A third is that here Miller, still referred to in the quotation from the Times version of the appellate decision, as the 'putative' father, that is, that his position as biological parent is not resolved by the decision below and still not resolved, was held to have standing to make this demand and have the court hear it, and to deliver the baby once born to him before it was resolved. No recognition was given of the risk she had to take to bring that child into separate human life, as if there were no such risk.
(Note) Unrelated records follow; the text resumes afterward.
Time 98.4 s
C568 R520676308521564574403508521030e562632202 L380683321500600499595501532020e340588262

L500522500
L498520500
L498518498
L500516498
As it is, it does appear that the mother will have either to surrender her rights to an independent life or litigate the matter in California and possibly be forced to live there in order to keep a relationship to the baby she has borne, a place where she no longer lives, and to surrender her life in New York to do so, depending on how the conflict between the two states' courts is resolved, and what the alleged father then does, whether the baby is returned to NY if NY wins the intercourt dispute.
Unsurprisingly, this is not a case where any of the reporting has linked to any decision thusfar reprinted, nor have I been able to find one (hello, those who have the dailies from the New York Law Journal) although the appellate decision will probably appear in due course.